As for the danger Luzin himself faces in returning to Russia, he says, “I’m not an idiot.” He recognizes that authorities have come for him before and could do so again, though he hopes that they won’t. “I calm myself with the thought that it’s not in law enforcement’s interests to come after me because […] it will draw attention and interest to my appeal.”
Still, he admits that high-profile arrests of opposition figures like Ilya Yashin and Alexey Gorinov are on his mind. He’s tried in the appeal to Putin to use language that can’t be construed as “disinformation” about Russia’s military. He hopes that effort will pay off and that he will avoid criminal charges.
“The appeal uses the phrase, however hard it is to write, ‘SVO’ [‘special military operation’ instead of ‘war’], precisely so that it can’t be the basis for any sanctions against me, or against people who sign the appeal,” says Luzin.
The decision to return has been fraught. Luzin’s loved ones have found his decision to return to Russia painful and have tried to talk him out of it. And he’s well aware of similar initiatives that haven’t achieved the desired results. Activist Lev Ponomaryov’s petition, “Stop the War in Ukraine!” has more than a million signatures, yet the war drags on. But, says Luzin, “that doesn’t mean it’s not working and can’t work.”
He calls his own initiative a “pebble on the scale” but points out that anti-war actions have declined in recent months. “This is not good,” he says.
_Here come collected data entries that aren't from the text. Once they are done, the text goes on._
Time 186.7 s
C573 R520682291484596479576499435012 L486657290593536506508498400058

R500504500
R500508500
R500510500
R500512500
The situation today in Russia and at the front is different than it was at the very beginning of the war, Luzin believes. Regardless, he says, “anti-war pressure from society must continue.”
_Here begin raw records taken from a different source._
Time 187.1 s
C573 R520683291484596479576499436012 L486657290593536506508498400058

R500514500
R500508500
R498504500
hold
As to whether he thinks his project will stop the war, Luzin’s answer is a clear “no.” He doubts the letter will even reach Putin personally, but he has a grassroots approach to the issue of anti-war action in Russia: “Will it exert influence alongside some other factors? Some small influence, maybe. Yes, I think so.”
Luzin is planning to mail each signed copy individually and says he hopes to collect so many that the mailing work overwhelms him. He’ll send the letters as he gets them, probably all with the same return address, though the sender’s name will change to reflect each person signing. Luzin is also planning to send a letter in his own name. Last he checked, he told Mediazona, he’d amassed 17 signed letters.
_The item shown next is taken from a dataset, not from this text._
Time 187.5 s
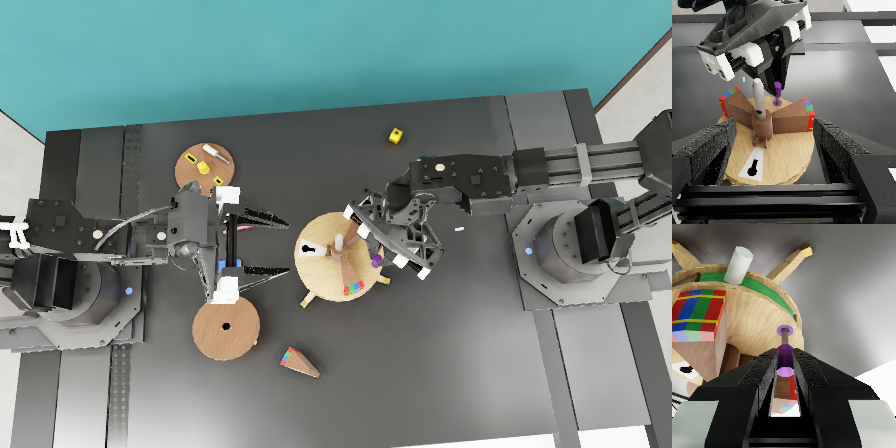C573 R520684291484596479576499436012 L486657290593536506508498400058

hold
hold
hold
On January 29, the day Luzin arrived back in Kaliningrad, he sent out a call on Telegram for locals to come to a bar where they could sign copies of the letter. It was a last-minute organizing attempt, however, and nobody showed up. At the end of the evening, two officers in uniform came into the bar, looked around, asked the bartender something, and left, after which Luzin also left. The officers were standing in the street, and Luzin says he counted three more in civilian clothes. They’d probably come “to check whether there was some mass event happening,” he guesses.
Luzin isn’t sure why the officers ignored him. Either they didn’t notice him, or “nobody wants me right now,” he told Mediazona, adding, “I hope they don’t figure out where to reach me.”